Much like the pop stars she criticizes, Paglia has made a career of saying outrageous, provocative and even offensive things and getting those statements published. As NME reports, the academic has also written similar diatribes concerning Miley Cyrus, Lady Gaga, Katy Perry, Rihanna, Hillary Clinton and Madonna.

The feminist icon burst onto the scene back in 1990 with the publishing of Sexual Personae, which is widely considered her opus, and immediately established herself as something like a heretic in the midst of the Third Wave of feminism at a time when women like Madonna were ruling the airwaves, "Girl Power" was becoming a "thing" and the Riot Grrrl movement was brewing throughout punk scenes across America. Somewhere in the depths of that seminal 700 page text, the theorist wrote "If civilization had been left in female hands we would still be living in grass huts."

She has since made a career of calling-out other notable feminists and pop icons for perpetuating ideas that most American feminist theorists would argue remain at the core of feminism in itself--like gender being a social construct and women working together generally being a step in the right direction.

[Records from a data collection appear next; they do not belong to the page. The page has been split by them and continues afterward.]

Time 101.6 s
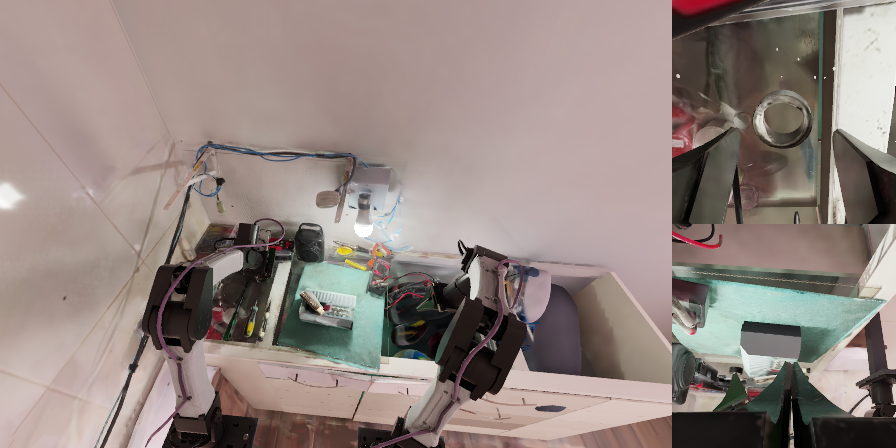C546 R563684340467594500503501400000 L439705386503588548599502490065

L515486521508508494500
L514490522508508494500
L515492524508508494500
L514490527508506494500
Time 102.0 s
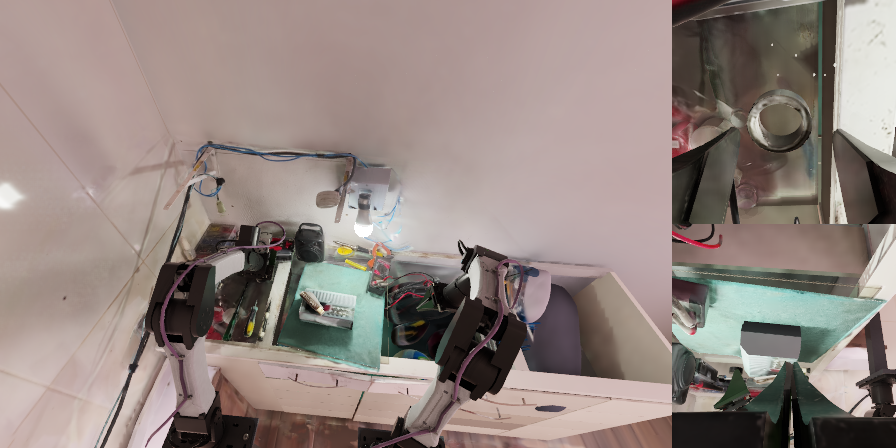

Back in the early 90s, the academic lauded Madonna for being "the true feminist" and commended the pop star for teaching "young women to be fully female and sexual while still exercising control over their lives" in a New York Times thinkpiece. Years later, however, she put Madonna on blast in The Sunday Times for "not aging well," urging the middle-aged pop star to "cover up" rather than continuing to embrace her own sexiness as she ages. In general, she seems uncomfortable with artists who show different sides of sexiness as she has called Perry trashy and insisted that no amount of flesh could make Lady Gaga sexy.

In her latest treatise, the feminist asserts that the 1989 star "twinkly persona is such a scary flashback to the fascist blondes who ruled the social scene during my youth." Weirdly enough, the singer is not the first icon the critic has aligned with fascism--the academic called Gloria Steinem the "Stalin of feminism" in a number of interviews and articles throughout the early 90s.

The bottom line is: Camille Paglia is probably not applying to be a part of Swift's girl squad. Judging from responses from Swifts' fans all over social media today, there is sure to be some bad blood between the pop star's large fanbase and the critic.